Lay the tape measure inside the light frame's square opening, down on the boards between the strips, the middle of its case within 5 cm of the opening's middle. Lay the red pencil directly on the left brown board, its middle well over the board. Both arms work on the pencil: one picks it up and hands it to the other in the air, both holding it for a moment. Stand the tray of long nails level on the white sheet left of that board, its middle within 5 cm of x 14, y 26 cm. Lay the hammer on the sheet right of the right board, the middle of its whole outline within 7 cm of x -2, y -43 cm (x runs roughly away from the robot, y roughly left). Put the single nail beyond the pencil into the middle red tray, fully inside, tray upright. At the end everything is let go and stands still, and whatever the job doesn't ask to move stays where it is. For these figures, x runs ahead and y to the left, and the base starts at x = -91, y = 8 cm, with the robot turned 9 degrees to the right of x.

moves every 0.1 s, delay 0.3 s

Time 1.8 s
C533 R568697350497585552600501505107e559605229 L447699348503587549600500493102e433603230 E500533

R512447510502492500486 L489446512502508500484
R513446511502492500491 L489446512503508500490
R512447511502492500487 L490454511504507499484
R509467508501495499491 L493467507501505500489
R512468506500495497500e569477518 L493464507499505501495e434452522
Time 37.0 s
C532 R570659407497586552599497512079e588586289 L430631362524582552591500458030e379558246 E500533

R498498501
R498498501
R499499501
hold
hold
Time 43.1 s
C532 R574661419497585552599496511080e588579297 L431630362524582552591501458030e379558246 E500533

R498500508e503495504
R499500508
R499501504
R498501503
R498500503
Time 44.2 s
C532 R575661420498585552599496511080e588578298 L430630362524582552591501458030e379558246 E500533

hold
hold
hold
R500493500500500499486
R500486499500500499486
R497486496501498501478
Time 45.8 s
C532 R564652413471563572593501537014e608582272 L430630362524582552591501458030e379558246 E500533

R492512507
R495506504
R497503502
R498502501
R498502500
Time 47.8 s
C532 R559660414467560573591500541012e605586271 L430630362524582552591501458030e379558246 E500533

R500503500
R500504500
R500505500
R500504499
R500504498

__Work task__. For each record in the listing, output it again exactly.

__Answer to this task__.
Lay the tape measure inside the light frame's square opening, down on the boards between the strips, the middle of its case within 5 cm of the opening's middle. Lay the red pencil directly on the left brown board, its middle well over the board. Both arms work on the pencil: one picks it up and hands it to the other in the air, both holding it for a moment. Stand the tray of long nails level on the white sheet left of that board, its middle within 5 cm of x 14, y 26 cm. Lay the hammer on the sheet right of the right board, the middle of its whole outline within 7 cm of x -2, y -43 cm (x runs roughly away from the robot, y roughly left). Put the single nail beyond the pencil into the middle red tray, fully inside, tray upright. At the end everything is let go and stands still, and whatever the job doesn't ask to move stays where it is. For these figures, x runs ahead and y to the left, and the base starts at x = -91, y = 8 cm, with the robot turned 9 degrees to the right of x.

moves every 0.1 s, delay 0.3 s

Time 1.8 s
C533 R568697350497585552600501505107e559605229 L447699348503587549600500493102e433603230 E500533

R512447510502492500486 L489446512502508500484
R513446511502492500491 L489446512503508500490
R512447511502492500487 L490454511504507499484
R509467508501495499491 L493467507501505500489
R512468506500495497500e569477518 L493464507499505501495e434452522
Time 37.0 s
C532 R570659407497586552599497512079e588586289 L430631362524582552591500458030e379558246 E500533

R498498501
R498498501
R499499501
hold
hold
Time 43.1 s
C532 R574661419497585552599496511080e588579297 L431630362524582552591501458030e379558246 E500533

R498500508e503495504
R499500508
R499501504
R498501503
R498500503
Time 44.2 s
C532 R575661420498585552599496511080e588578298 L430630362524582552591501458030e379558246 E500533

hold
hold
hold
R500493500500500499486
R500486499500500499486
R497486496501498501478
Time 45.8 s
C532 R564652413471563572593501537014e608582272 L430630362524582552591501458030e379558246 E500533

R492512507
R495506504
R497503502
R498502501
R498502500
Time 47.8 s
C532 R559660414467560573591500541012e605586271 L430630362524582552591501458030e379558246 E500533

R500503500
R500504500
R500505500
R500504499
R500504498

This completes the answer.